Adani Group closes ₹20,000 crore FPO as shares fall

Adani Group said in a statement that in view of the unprecedented situation and current market volatility, the company aims to protect the interest of its investment community by returning FPO proceeds and taking back completed transactions. file | Photo Credit: Reuters

similarly stock fell With flagship Adani Enterprises plunging 28%, Ahmedabad-based Adani Group on Wednesday, February 1, 2023 night, in a rare move amid the growing impact of the Hindenburg Report alleging “stock manipulation and accounting fraud” by ₹20,000. Decided to call the FPO worth Rs. ,

follow-on public offer (FPO) got fully subscribed on the last day of subscription on Tuesday with the help of some big Indian groups, according to market sources.

Read this also | Warning bells: on the Adani saga

In a statement, Adani Enterprises said: “Given the unprecedented situation and current market volatility, the company aims to protect the interest of its investment community by returning FPO proceeds and rolling back completed transactions.”

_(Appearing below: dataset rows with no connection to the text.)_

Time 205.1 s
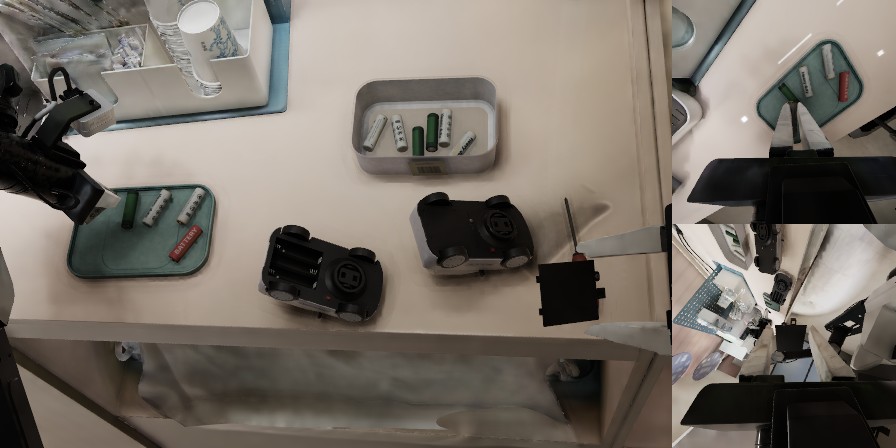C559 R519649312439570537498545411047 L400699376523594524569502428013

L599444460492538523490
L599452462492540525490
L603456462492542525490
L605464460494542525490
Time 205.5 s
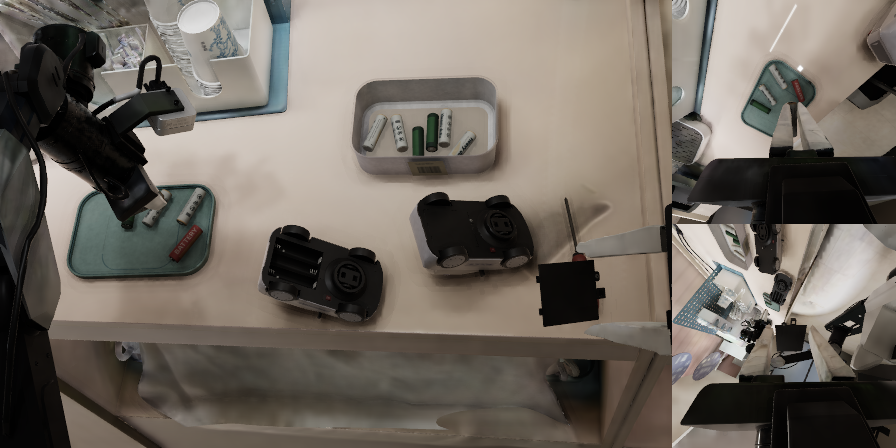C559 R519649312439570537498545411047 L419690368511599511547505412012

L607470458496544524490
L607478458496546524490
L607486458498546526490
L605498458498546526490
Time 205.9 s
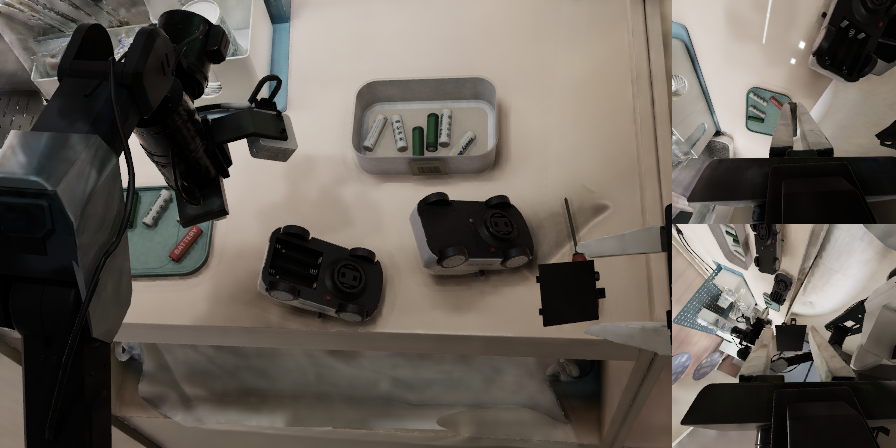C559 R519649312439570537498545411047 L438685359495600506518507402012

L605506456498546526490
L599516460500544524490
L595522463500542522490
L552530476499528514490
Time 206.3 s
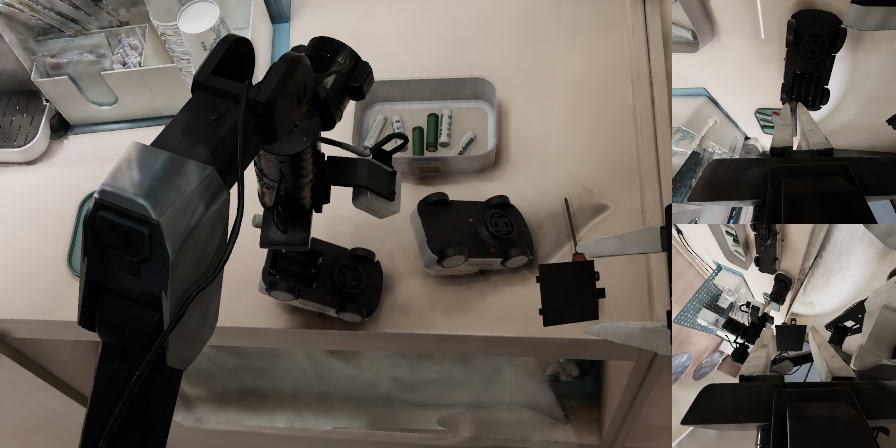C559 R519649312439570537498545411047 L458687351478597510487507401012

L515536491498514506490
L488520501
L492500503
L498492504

Gautam Adani, Chairman, Adani Enterprises Limited, said, “The Board takes this opportunity to thank all investors for your support and commitment to our FPO.”

“The market today has been unprecedented, and our share price has fluctuated during the day. In view of these extraordinary circumstances, the Board of the Company has decided not to proceed with the FPO. We will keep the proceeds received by us in escrow and also to release the amounts blocked in your bank accounts for subscribing to this issue,” Mr Adani said.

The board’s announcement came hours after the market regulator apparently launched a full-scale probe into the allegations made in a report by US-based short seller Hindenburg Research.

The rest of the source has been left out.